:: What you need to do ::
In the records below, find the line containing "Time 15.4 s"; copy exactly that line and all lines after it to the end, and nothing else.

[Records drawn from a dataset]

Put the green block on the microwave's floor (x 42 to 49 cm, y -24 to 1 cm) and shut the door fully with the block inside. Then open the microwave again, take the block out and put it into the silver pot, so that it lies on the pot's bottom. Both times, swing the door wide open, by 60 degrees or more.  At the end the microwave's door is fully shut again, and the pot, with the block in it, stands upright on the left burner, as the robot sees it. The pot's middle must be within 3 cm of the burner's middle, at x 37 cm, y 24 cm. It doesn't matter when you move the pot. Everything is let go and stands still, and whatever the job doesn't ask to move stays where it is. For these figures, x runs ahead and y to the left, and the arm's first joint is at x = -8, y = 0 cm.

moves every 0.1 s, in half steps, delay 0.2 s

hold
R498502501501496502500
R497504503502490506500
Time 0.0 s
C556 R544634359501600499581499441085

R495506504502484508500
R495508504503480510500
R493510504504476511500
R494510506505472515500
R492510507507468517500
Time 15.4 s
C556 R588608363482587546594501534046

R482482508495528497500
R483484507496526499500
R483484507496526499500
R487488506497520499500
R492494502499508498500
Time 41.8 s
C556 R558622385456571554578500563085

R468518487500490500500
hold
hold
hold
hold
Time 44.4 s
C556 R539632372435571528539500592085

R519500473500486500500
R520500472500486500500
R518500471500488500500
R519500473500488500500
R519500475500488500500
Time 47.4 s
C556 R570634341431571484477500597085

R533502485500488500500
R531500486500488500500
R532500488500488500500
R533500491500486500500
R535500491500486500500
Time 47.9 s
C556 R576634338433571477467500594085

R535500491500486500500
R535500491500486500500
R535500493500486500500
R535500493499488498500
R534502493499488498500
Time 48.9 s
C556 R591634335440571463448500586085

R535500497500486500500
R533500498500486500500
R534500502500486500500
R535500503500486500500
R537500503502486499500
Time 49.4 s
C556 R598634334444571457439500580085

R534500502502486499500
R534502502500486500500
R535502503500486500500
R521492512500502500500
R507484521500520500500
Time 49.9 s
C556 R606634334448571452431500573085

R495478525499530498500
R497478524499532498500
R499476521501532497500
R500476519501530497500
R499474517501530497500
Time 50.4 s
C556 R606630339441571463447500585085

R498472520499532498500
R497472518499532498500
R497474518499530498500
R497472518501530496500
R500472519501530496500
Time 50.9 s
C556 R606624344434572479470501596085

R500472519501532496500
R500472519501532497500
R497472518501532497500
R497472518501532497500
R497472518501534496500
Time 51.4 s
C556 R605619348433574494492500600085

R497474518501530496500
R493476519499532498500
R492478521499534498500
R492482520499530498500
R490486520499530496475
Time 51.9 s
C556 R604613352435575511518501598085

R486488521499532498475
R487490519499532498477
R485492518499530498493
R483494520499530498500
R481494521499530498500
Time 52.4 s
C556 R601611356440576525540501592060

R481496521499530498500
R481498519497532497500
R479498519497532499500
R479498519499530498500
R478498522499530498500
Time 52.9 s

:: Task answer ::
Time 15.4 s
C556 R588608363482587546594501534046

R482482508495528497500
R483484507496526499500
R483484507496526499500
R487488506497520499500
R492494502499508498500
Time 41.8 s
C556 R558622385456571554578500563085

R468518487500490500500
hold
hold
hold
hold
Time 44.4 s
C556 R539632372435571528539500592085

R519500473500486500500
R520500472500486500500
R518500471500488500500
R519500473500488500500
R519500475500488500500
Time 47.4 s
C556 R570634341431571484477500597085

R533502485500488500500
R531500486500488500500
R532500488500488500500
R533500491500486500500
R535500491500486500500
Time 47.9 s
C556 R576634338433571477467500594085

R535500491500486500500
R535500491500486500500
R535500493500486500500
R535500493499488498500
R534502493499488498500
Time 48.9 s
C556 R591634335440571463448500586085

R535500497500486500500
R533500498500486500500
R534500502500486500500
R535500503500486500500
R537500503502486499500
Time 49.4 s
C556 R598634334444571457439500580085

R534500502502486499500
R534502502500486500500
R535502503500486500500
R521492512500502500500
R507484521500520500500
Time 49.9 s
C556 R606634334448571452431500573085

R495478525499530498500
R497478524499532498500
R499476521501532497500
R500476519501530497500
R499474517501530497500
Time 50.4 s
C556 R606630339441571463447500585085

R498472520499532498500
R497472518499532498500
R497474518499530498500
R497472518501530496500
R500472519501530496500
Time 50.9 s
C556 R606624344434572479470501596085

R500472519501532496500
R500472519501532497500
R497472518501532497500
R497472518501532497500
R497472518501534496500
Time 51.4 s
C556 R605619348433574494492500600085

R497474518501530496500
R493476519499532498500
R492478521499534498500
R492482520499530498500
R490486520499530496475
Time 51.9 s
C556 R604613352435575511518501598085

R486488521499532498475
R487490519499532498477
R485492518499530498493
R483494520499530498500
R481494521499530498500
Time 52.4 s
C556 R601611356440576525540501592060

R481496521499530498500
R481498519497532497500
R479498519497532499500
R479498519499530498500
R478498522499530498500
Time 52.9 s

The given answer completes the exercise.